Arizona Department of Health Services Bureau of Emergency Preparedness and Response

Mass Fatalities Conference July 18-19, 2007 Phoenix, Arizona

“Developing a comprehensive and compassionate response”

Speaker Biography

Erik R. Grosof

Erik R. Grosof is the Assistant to the Director-Operations for the National Transportation Safety Board (NTSB), Office of Transportation Disaster Assistance. He joined the Safety Board in November 1997, bringing with him 8 years of airline and airport operational experience and 10 years in law enforcement.

Since joining the NTSB, he has been working on transportation disaster pre-planning, training, and resource coordination with domestic and international air carriers along with airports, emergency management and law enforcement agencies.

Within hours following the World Trade Center attacks, he was dispatched to to serve as the NTSB's lead representative to the Federal Bureau of Investigation (FBI) at their Command Post in lower Manhattan. He also supplied technical direction on victim issues to the American and United Airlines response teams assigned to New York City.

Mr. Grosof was at Lexington, Kentucky for the crash of Comair 5191, Kirksville, Missouri for the crash of American Connection Flight 5966, Jefferson City, Missouri for the crash of a Pinnacle Airlines Regional Jet, Charlotte, North Carolina for the crash of US Airways Express Flight 5481, New York City for the crash of American Airlines Flight 587 and Tallahassee, Florida for the crash of FedEx Flight 1478, Little Rock, Arkansas for the crash of American Airlines Flight 1420, Rhode Island for the crash of EgyptAir Flight 990 and California for the crash of Alaska Airlines Flight 261. He has been involved in NTSB regional aviation, highway, marine, and railroad and pipeline investigations.

Erik is the designated liaison between the NTSB and the FBI Evidence Response Team (ERT) leadership at Quantico, VA and coordinates all NTSB requests for FBI ERT assets. He also serves as an adjunct instructor at the FBI’s National Academy located at Quantico, Virginia.

Eric has completed the NTSB Basic Aviation Investigation Course and the Department of Transportation Safety Institute's Cabin Safety Investigators Course. He is a graduate of the FBI's Basic Post Blast School and the FBI's Basic Evidence ERT training. He is a graduate of the Federal Law Enforcement Training Center’s Crisis Management Training course; Office of Personnel Management’s Crisis Leadership Course and holds a BS in Criminal Justice. Arizona Department of Health Services Bureau of Emergency Preparedness and Response

Mass Fatalities Conference July 18-19, 2007 Phoenix, Arizona

“Developing a comprehensive and compassionate response”

Speaker Biography

Paul Sledzik

Paul Sledzik is the Manager-Victim Recovery and Identification for the National Transportation Safety Board (NTSB), Office of Transportation Disaster Assistance.

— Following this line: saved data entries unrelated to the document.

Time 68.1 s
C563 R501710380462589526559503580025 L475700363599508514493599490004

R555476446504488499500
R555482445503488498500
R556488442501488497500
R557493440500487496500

Before joining the Board in 2004, he served as a forensic anthropologist and museum curator at the Armed Forces Institute of Pathology (AFIP) for fifteen years.

From 1997 to 2003, he was the team leader for the Region 3 (mid-Atlantic) Disaster Mortuary Operational Response Team (DMORT), a division of the US Department of Homeland Security. In this capacity, he managed a team of 100 forensic scientists and mortuary specialists in training and mass fatality response. He participated in victim identification and recovery efforts following several notable events: cemetery floods in Missouri, Georgia, and North Carolina, the Oklahoma City bombing and EgyptAir 990. He was the DMORT team leader for the response to the crash Executive Air in 2000 and the crash of United 93 on September 11, 2001. As a forensic anthropologist with the AFIP, he provided victim identification support for the Office of the Armed Forces Medical Examiner in Desert Storm, USAir 427 and Iraqi Freedom. With the NTSB, he responded to aviation accidents in Cincinnati, Ohio; Kirksville, Missouri; Pueblo, Colorado; False River, Louisiana; , Africa; Miami, Florida; and Lexington, Kentucky. At the NTSB, Paul coordinates victim identification services for the medical examiner and coroner offices responding, to transportation accidents.

Mr. Sledzik has served as a consultant for the Joint POW/MIA Accounting Command/Central Identification Laboratory, the National Center for Forensic Science, the National Center for Missing and Exploited Children, the US Solider Biological and Chemical Command, and the Smithsonian Institution. He is also a Fellow of the American Academy of Forensic Sciences. Paul’s scientific articles have appeared in several professional journals and textbooks. He earned a BA from the University of Rhode Island in 1984 and an MS from the University of Connecticut in 1988.